For a single AWS account with multiple environments and projects, you can use a single Amazon S3 bucket. If you have multiple applications in multiple environments across multiple AWS accounts, you can create one Amazon S3 bucket for each account. In that Amazon S3 bucket, you can create appropriate folders for each environment, storing project state files with specific prefixes.

Now that you know how to handle terraform state files on AWS, let’s look at an example of how you can configure them in a Continuous Integration pipeline in AWS.

Architecture

Figure 1: Example architecture on how to use terraform in an AWS CI pipeline

This diagram outlines the workflow implemented in this blog:

The AWS CodeCommit repository contains the application code
The AWS CodeBuild job contains the buildspec files and references the source code in AWS CodeCommit
The AWS Lambda function contains the application code created after running terraform apply
Amazon S3 contains the state file created after running terraform apply. Amazon DynamoDB locks the state file present in Amazon S3

Implementation

Pre-requisites

Before you begin, you must complete the following prerequisites:

Install the latest version of AWS Command Line Interface (AWS CLI)
Install terraform latest version
Install latest Git version and setup git-remote-codecommit
Use an existing AWS account or create a new one
Use AWS IAM role with role profile, role permissions, role trust relationship and user permissions to access your AWS account via local terminal

Setting up the environment

You need an AWS access key ID and secret access key to configure AWS CLI. To learn more about configuring the AWS CLI, follow these instructions.
Clone the repo for complete example: git clone https://github.com/aws-samples/manage-terraform-statefiles-in-aws-pipeline
After cloning, you could see the following folder structure:

Figure 2: AWS CodeCommit repository structure

Let’s break down the terraform code into 2 parts – one for preparing the infrastructure and another for preparing the application.

Preparing the Infrastructure

The main.tf file is the core component that does below:
- - It creates an Amazon S3 bucket to store the state file.
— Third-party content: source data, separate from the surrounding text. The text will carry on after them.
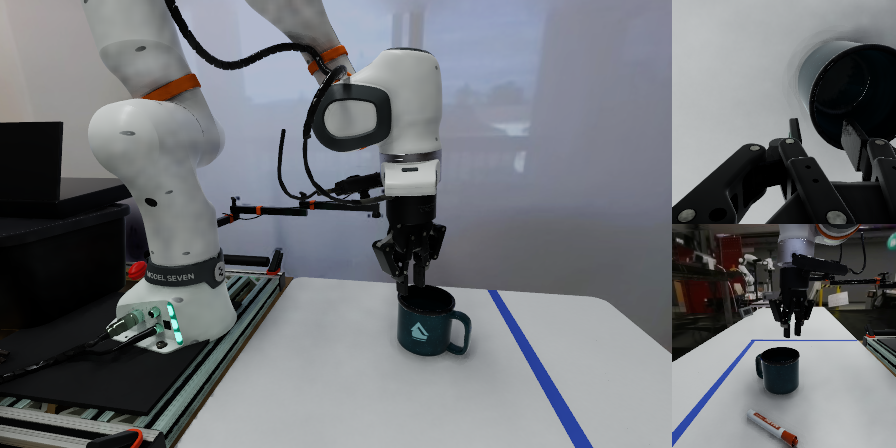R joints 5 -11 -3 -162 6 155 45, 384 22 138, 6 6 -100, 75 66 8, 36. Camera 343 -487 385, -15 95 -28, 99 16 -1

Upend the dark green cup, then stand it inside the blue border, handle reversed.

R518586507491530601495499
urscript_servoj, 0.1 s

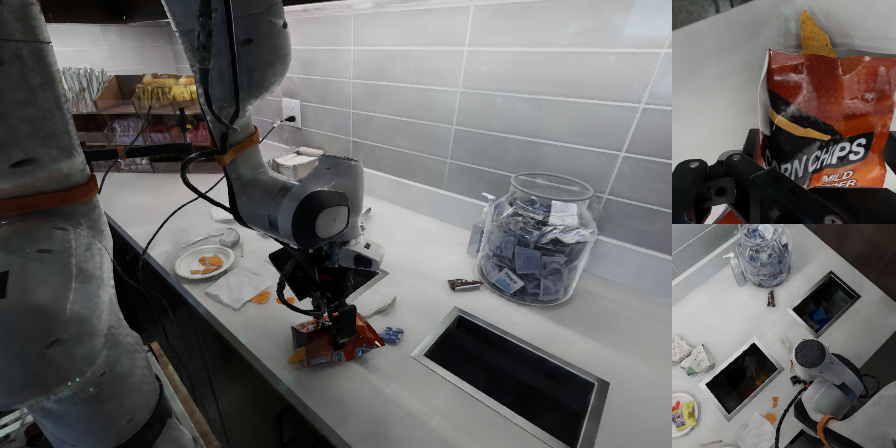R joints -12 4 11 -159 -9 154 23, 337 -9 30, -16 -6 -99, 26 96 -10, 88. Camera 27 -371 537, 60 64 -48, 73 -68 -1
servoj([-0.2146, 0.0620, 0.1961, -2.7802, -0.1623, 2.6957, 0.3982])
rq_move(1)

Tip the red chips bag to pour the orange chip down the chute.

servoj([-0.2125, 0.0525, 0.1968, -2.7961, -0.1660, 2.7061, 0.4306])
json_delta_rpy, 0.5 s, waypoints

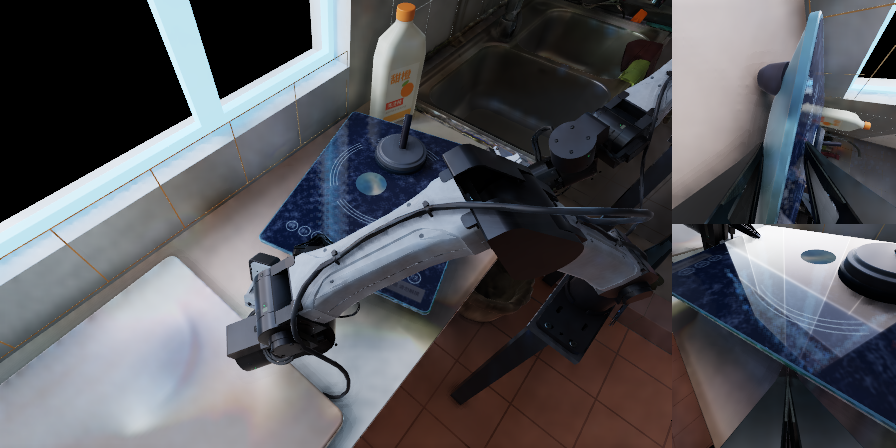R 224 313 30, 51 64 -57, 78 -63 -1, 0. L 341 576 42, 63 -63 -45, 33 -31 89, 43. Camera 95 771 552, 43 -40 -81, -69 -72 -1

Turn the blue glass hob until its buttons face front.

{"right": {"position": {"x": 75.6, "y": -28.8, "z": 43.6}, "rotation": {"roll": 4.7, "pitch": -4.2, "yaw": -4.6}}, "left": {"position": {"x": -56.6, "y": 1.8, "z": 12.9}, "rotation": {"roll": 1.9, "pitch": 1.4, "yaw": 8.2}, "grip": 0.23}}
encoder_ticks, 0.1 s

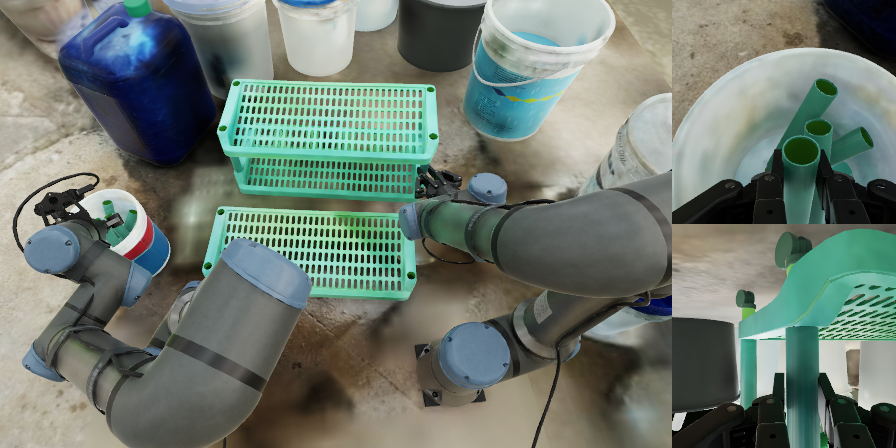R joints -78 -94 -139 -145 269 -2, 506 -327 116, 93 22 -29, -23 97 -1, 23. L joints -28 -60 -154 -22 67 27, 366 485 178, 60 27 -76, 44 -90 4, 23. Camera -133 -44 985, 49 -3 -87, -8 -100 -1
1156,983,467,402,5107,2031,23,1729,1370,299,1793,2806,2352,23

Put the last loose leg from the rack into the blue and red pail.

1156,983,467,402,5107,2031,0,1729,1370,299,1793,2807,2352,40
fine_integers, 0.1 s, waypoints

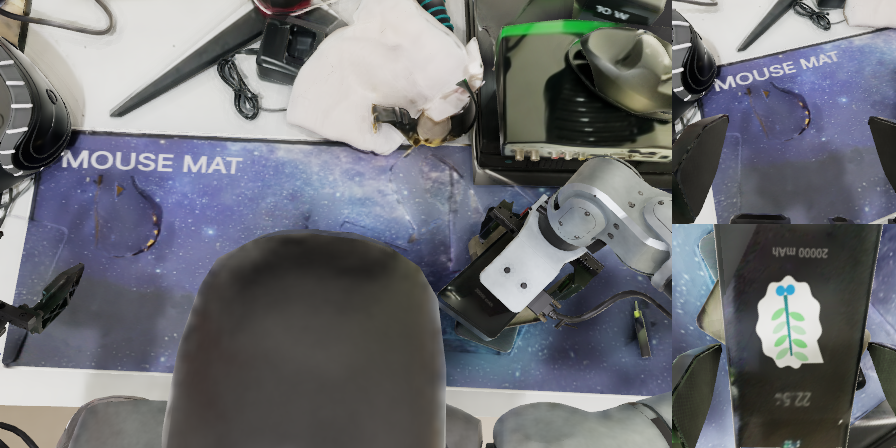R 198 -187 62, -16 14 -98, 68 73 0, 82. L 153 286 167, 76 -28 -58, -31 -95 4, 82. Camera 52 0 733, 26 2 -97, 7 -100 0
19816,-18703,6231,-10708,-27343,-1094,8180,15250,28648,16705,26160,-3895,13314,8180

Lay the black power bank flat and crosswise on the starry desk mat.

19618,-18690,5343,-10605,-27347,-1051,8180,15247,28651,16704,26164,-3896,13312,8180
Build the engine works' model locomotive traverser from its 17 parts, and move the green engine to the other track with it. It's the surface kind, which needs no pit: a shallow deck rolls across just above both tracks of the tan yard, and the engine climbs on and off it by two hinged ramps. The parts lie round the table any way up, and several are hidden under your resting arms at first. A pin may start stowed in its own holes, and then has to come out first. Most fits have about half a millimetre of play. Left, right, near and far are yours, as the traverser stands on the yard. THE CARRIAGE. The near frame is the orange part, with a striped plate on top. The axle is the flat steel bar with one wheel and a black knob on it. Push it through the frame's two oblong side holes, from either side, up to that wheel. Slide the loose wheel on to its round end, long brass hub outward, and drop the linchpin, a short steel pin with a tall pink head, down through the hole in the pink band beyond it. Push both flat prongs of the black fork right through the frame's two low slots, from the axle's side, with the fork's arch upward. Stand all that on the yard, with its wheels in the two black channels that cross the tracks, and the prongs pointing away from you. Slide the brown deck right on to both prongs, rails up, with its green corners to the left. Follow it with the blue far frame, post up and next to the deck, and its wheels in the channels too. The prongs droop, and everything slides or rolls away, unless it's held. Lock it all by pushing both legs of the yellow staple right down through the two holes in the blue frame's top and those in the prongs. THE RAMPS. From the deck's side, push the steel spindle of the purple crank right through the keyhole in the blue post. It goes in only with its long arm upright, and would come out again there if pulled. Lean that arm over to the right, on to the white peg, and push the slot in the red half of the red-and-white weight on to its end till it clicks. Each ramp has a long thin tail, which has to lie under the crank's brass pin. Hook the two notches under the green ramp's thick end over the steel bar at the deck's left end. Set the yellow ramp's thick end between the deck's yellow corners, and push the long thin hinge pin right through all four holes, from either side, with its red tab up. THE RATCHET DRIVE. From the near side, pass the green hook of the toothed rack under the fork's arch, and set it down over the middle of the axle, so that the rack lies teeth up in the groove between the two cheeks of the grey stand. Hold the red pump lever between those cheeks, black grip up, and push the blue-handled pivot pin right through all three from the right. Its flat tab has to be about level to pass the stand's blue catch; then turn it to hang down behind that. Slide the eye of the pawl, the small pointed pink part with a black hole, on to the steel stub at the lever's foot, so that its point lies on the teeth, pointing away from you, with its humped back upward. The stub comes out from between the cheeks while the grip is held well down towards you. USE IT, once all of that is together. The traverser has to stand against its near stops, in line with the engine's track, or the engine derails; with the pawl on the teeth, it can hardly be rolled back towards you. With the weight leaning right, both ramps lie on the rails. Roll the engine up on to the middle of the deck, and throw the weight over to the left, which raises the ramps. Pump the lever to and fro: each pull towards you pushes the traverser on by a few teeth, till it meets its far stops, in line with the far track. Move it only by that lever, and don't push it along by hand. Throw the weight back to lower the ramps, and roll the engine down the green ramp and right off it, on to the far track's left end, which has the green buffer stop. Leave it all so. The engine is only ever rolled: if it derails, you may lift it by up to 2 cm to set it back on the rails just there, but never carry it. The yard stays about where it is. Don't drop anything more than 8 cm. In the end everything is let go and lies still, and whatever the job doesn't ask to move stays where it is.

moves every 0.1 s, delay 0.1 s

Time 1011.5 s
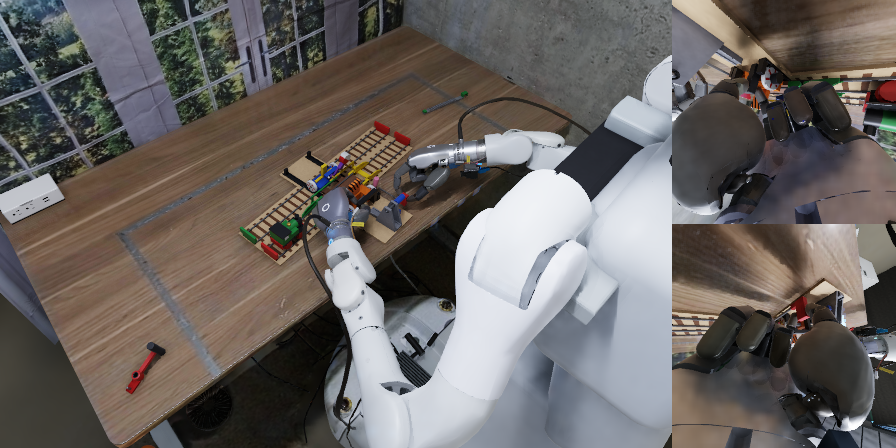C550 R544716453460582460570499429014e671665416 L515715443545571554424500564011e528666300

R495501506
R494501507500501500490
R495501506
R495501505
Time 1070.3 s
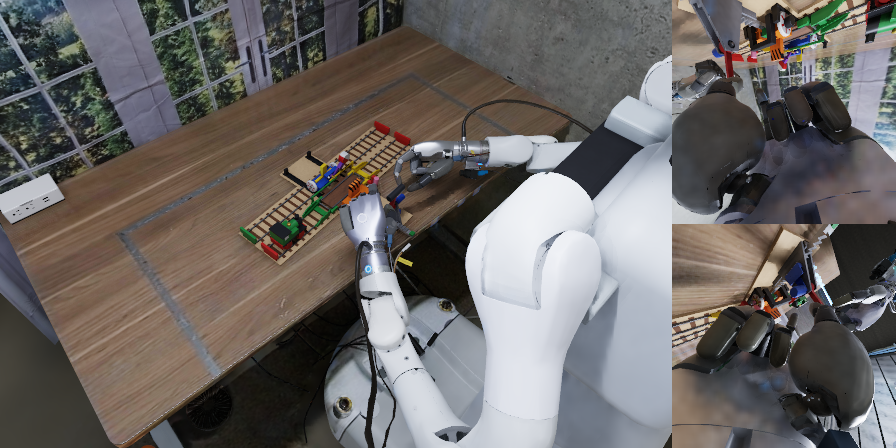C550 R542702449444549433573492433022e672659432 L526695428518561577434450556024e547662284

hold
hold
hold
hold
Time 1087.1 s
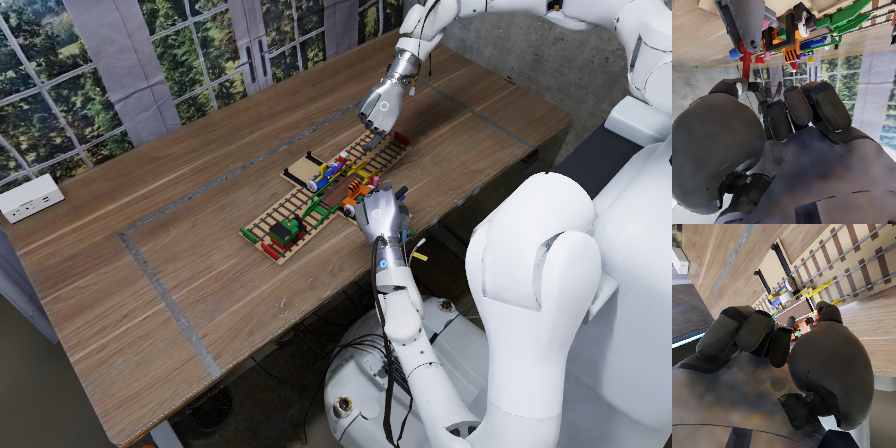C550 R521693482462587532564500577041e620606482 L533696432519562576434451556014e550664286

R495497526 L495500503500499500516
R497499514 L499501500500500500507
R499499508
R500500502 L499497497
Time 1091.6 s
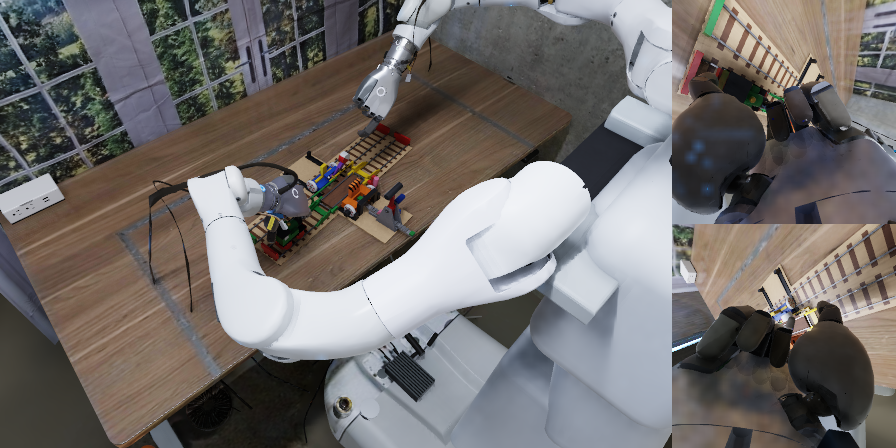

We configure bucket ACL, bucket versioning and encryption so that the state file is secure.
  - It creates an Amazon DynamoDB table which will be used to lock the state file.
  - It creates two AWS CodeBuild projects, one for ‘terraform plan’ and another for ‘terraform apply’.
Note – It also has the code block (commented out by default) to create AWS Lambda which you will use at a later stage.

AWS CodeBuild projects should be able to access Amazon S3, Amazon DynamoDB, AWS CodeCommit and AWS Lambda. So, the AWS IAM role with appropriate permissions required to access these resources are created via iam.tf file.

Next you will find two buildspec files named buildspec-plan.yaml and buildspec-apply.yaml that will execute terraform commands – terraform plan and terraform apply respectively.

Modify AWS region in the provider.tf file.

Update Amazon S3 bucket name, Amazon DynamoDB table name, AWS CodeBuild compute types, AWS Lambda role and policy names to required values using variable.tf file. You can also use this file to easily customize parameters for different environments.

With this, the infrastructure setup is complete.

You can use your local terminal and execute below commands in the same order to deploy the above-mentioned resources in your AWS account.

terraform init
terraform validate
terraform plan
terraform apply

Once the apply is successful and all the above resources have been successfully deployed in your AWS account, proceed with deploying your application.

Preparing the Application

In the cloned repository, use the backend.tf file to create your own Amazon S3 backend to store the state file. By default, it will have below values. You can override them with your required values.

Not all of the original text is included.